1. An exhaust gas chimney having an outlet end, a first upwardly conveying outflow funnel at said outlet and having an outlet of predetermined size for passage of a flow of exhaust gas therethrough, a second upwardly converging funnel coaxially within said first funnel of smaller size than said first funnel, and means for moving said funnels relative to each other for throttling a flow of exhaust gas between said funnels, said funnels being movable into a closed position relative to each other wherein said funnels adjoin each other to form an outlet of a size smaller than said outlet of said first funnel.

2. An exhaust gas chimney as set forth in claim 1 wherein said funnels define an upwardly converging annular channel therebetween in a fully open position relative to each other.

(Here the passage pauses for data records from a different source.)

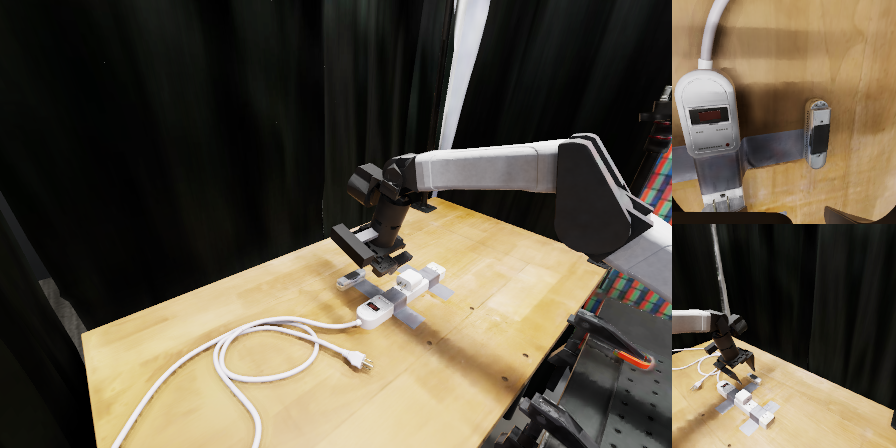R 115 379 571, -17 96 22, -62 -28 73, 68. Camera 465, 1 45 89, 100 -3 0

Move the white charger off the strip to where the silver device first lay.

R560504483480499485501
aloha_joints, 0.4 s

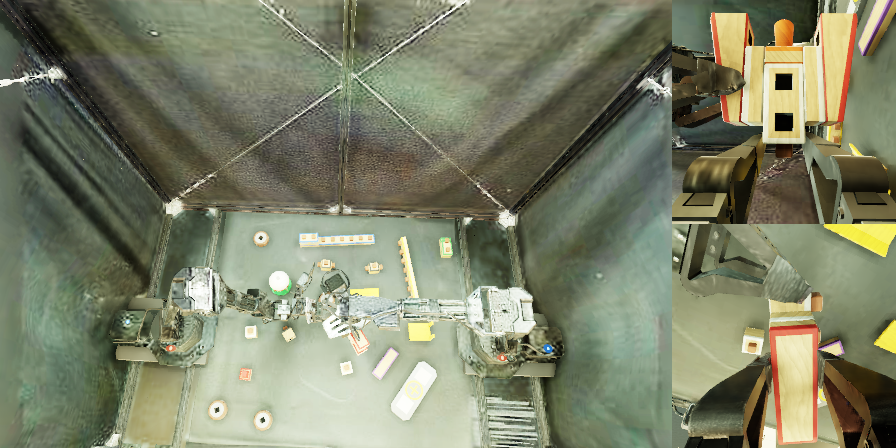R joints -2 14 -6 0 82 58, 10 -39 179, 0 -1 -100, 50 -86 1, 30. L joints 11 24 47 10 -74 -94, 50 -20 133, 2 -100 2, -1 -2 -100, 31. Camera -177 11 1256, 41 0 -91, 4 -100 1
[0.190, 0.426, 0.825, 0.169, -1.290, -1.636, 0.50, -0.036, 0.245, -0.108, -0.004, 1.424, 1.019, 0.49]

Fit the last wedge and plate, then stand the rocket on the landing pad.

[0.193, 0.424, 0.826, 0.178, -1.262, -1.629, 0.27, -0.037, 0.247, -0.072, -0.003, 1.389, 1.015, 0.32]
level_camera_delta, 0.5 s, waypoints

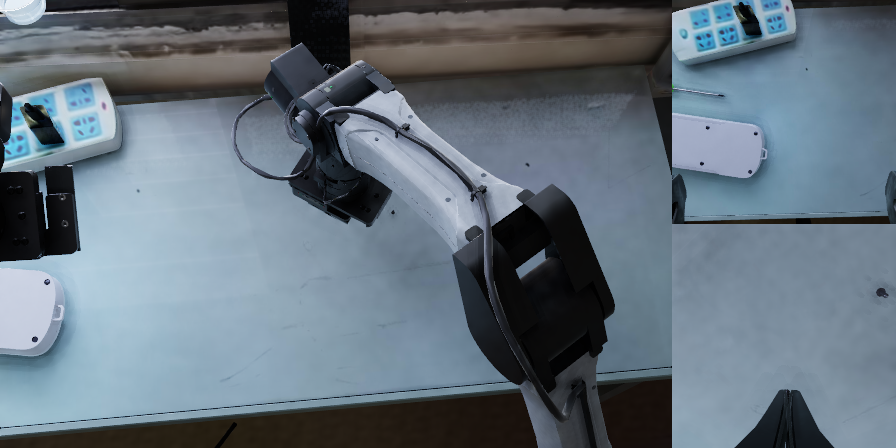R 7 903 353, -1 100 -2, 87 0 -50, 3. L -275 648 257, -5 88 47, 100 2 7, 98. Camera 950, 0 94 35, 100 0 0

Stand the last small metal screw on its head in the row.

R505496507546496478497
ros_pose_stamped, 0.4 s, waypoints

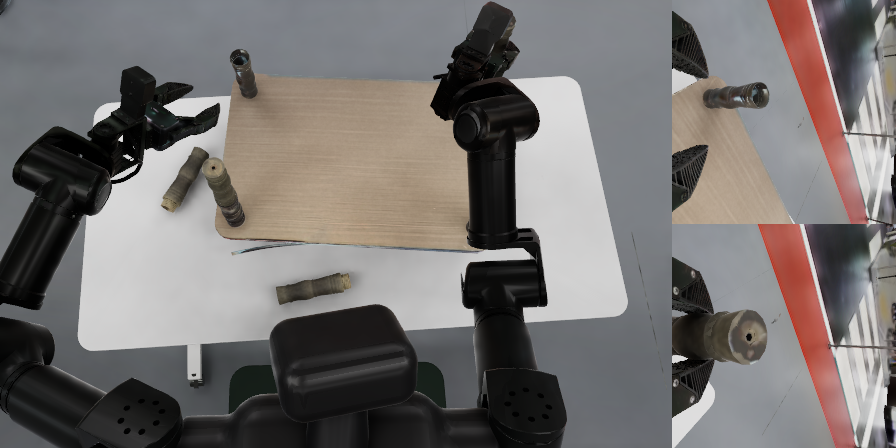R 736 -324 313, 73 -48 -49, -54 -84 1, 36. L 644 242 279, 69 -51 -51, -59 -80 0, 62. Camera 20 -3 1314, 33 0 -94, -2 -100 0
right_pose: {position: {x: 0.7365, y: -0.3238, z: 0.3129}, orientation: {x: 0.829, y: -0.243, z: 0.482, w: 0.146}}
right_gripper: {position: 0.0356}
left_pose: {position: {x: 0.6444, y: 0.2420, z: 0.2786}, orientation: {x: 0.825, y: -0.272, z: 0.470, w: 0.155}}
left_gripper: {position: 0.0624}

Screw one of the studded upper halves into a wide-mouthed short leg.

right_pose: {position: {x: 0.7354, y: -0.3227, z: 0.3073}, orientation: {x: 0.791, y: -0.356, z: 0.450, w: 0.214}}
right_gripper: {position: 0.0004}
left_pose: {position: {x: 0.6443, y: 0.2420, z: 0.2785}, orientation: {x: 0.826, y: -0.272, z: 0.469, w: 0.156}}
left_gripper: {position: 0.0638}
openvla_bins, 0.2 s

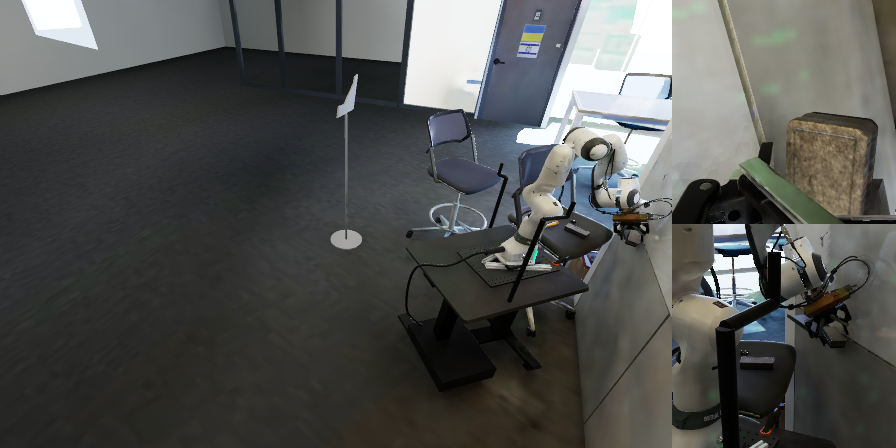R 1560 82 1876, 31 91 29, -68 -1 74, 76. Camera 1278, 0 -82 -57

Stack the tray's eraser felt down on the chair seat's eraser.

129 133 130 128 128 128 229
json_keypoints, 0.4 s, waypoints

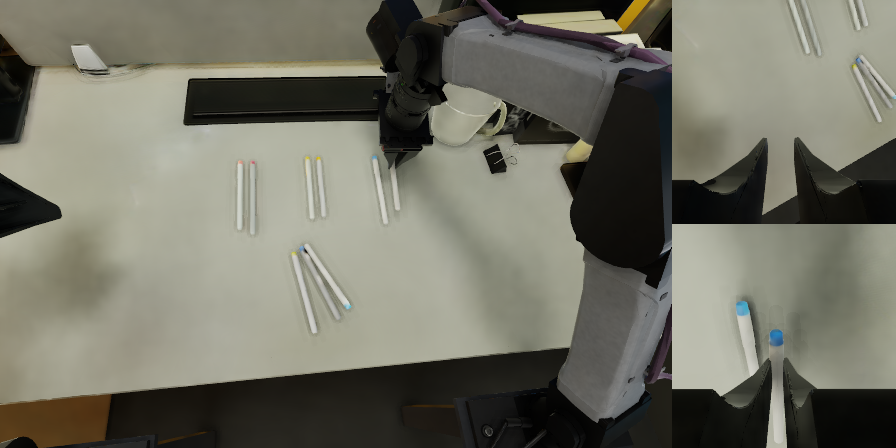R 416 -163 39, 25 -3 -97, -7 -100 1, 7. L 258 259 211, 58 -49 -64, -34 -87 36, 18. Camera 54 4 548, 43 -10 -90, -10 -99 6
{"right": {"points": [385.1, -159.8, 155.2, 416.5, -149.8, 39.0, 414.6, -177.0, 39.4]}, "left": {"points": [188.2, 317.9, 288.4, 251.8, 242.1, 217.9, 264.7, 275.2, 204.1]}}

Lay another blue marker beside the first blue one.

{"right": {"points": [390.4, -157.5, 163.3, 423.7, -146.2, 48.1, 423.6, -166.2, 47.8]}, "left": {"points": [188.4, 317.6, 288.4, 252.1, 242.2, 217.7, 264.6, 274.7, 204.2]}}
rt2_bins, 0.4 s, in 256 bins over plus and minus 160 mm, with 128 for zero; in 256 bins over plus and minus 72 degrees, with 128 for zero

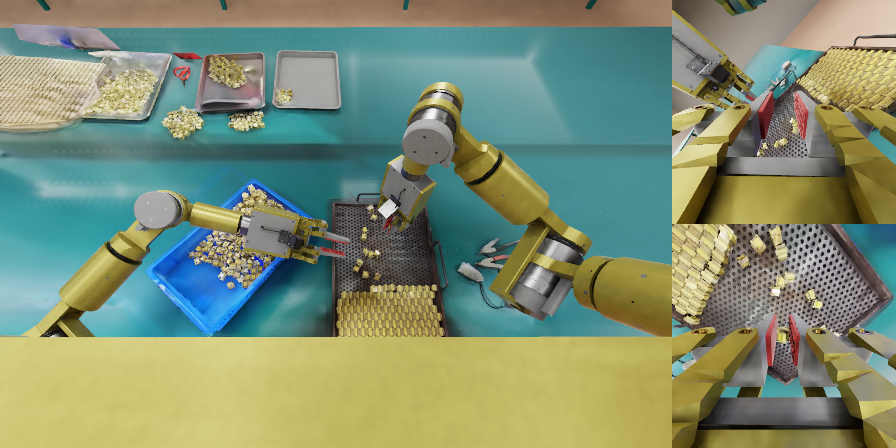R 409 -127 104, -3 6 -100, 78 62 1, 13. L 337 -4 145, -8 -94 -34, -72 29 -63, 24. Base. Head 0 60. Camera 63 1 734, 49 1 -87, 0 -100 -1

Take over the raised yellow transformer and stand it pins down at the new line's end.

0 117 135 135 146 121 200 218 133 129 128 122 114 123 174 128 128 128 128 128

3. An exhaust gas chimney as set forth in claim 2 wherein said second funnel defines an internal upwardly converging passage for the flow of an exhaust gas and wherein said annular channel converges in an upward directon at a lesser rate than said internal passage.

4. An exhaust gas chimney as set forth in claim 1 wherein said means for moving said funnels includes a plurality of support arms connected to said second funnel and disposed circumferentially of said chimney, and a drive connected to said arms for moving said second funnel relative to said first funnel.

5. An exhaust gas chimney as set forth in claim 4 wherein said drive includes a reversible motor for moving said second funnel in opposite directions.

6. An exhaust gas chimney as set forth in claim 4 which further has a peripheral wall supporting said first funnel thereon and wherein said wall includes a plurality of elongated vertical slots therein and each arm passes through a respective slot and wherein said drive includes a plurality of screw-threaded spindles, each spindle being connected to a respective arm for moving said arm vertically upon rotation of said spindle.

7. An exhaust gas chimney as set forth in claim 6 wherein said drive includes a plurality of horizontal shafts about said chimney wall, bevel gears interconnecting said shafts to each other and to said spindles and a motor connected to at least one of said shafts for driving said shafts and spindles.

8. An exhaust gas chimney as set forth in claim 6 which further has a plurality of seals, each seal being mounted over a respective slot to seal said slot to the exterior of said wall.

9. An exhaust gas chimney having an outlet end, an upwardly converging outflow funnel at said outlet end for passage of a flow of exhaust gas, said outflow funnel having a minimum inner diameter at an upper end, a second upwardly converging funnel coaxially within said outflow funnel for throttling the flow of exhaust gas while maintaining the flow in a round cross-section, said second funnel having a maximum outer diameter at a lower end approximately the same as said minimum inner diameter of said outflow funnel and means for moving said funnels vertically relative to each other from a closed position to an open position to define an annular chamber between said funnels for a flow of exhaust gas.